Charles Murray ist ein amerikanischer Politikwissenschaftler, der wegen seiner Behauptungen über die genetische Disposition von Intelligenz höchst umstritten ist.

Inzwischen ist er auch "F. A. Hayek Chair Emeritus in Cultural Studies" am American Enterprise Institute. Hier haben Neoliberalismus und Biologismus eine gemeinsame Basis gefunden. Murray und der Erfolg seines Buches "The Bell Curve" sind ein Produkt der 1990er Jahre: Die damaligen Fortschritte in der Genetik führten zu der falschen Vorstellung, dass wir in unserer DNA jeweils ein Gen finden würden, das für fast alles verantwortlich ist. Dies hat sich als Irrtum erwiesen. Aber die missverstandene Wissenschaft der Genetik ist zu einem wichtigen Mittel geworden, um bestimmte Ideen der extremen Rechten politisch zu verankern.

Sie wird auch von der Rechten in immer wiederkehrenden Debatten über den Wohlfahrtsstaat verwendet.

In den Vereinigten Staaten argumentierten bestimmte Kräfte, dass Wohlfahrt reine Zeitverschwendung sei, weil einige Menschen – in diesem Fall vor allem Afroamerikaner – einfach weniger intelligent seien als Weiße. Ziel war es, die Erfolge der Bürgerrechtsbewegung zu untergraben und soziale Ungleichheit zu legitimieren: Menschen mit "niedrigeren Intelligenzwerten" sollten nicht auf gleiches Einkommen oder Gleichbehandlung auf dem Arbeitsmarkt hoffen können. Auch Thilo Sarrazins Buch "Deutschland schafft sich ab" ist ein Paradebeispiel dafür, wie mit fadenscheinigen wissenschaftlichen Argumenten rassistische Ausgrenzung der Öffentlichkeit schmackhaft gemacht werden soll.

Doch spätestens mit dem Ende der Sowjetunion hätte der Neoliberalismus saturiert sein müssen: Der Kapitalismus hatte den Kommunismus zweifelsohne besiegt. Warum gab es eine solche Unzufriedenheit in Teilen des neoliberalen Lagers?

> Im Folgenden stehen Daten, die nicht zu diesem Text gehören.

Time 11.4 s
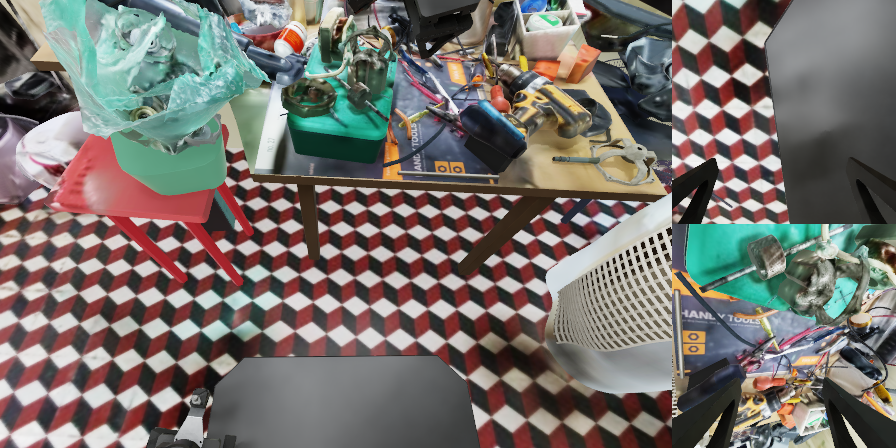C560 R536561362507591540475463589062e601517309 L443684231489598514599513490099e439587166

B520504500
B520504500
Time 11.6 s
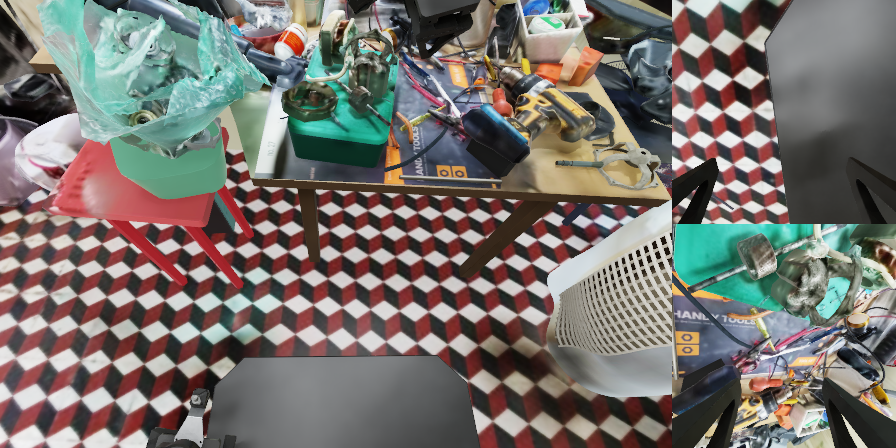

Als die kommunistische Bedrohung mit dem Zusammenbruch der Sowjetunion verschwand, herrschte bei der politischen Rechten ein Gefühl der Orientierungslosigkeit. Es stellte sich eine entscheidende Frage: War der Sieg vollständig? Und wenn nicht, wer war der neue Feind? Sie kam zu dem Schluss, dass ihr Kampf noch nicht vorbei sei. Nun sind aber nicht mehr die Kommunisten in Moskau der Feind, wie das während des Kalten Krieges der Fall war, sondern Menschen, die sich gegen Rassismus und Diskriminierung, für Umwelt- und Klimaschutz und soziale Gerechtigkeit einsetzen. Das zeigt, dass sich die Kampffront von der wirtschaftlichen in die kulturelle Sphäre verlagert hat.

Wir befinden uns inmitten dieses Kulturkampfs, wie der Umgang der Trump-Administration mit amerikanischen Universitäten wie Harvard zeigt.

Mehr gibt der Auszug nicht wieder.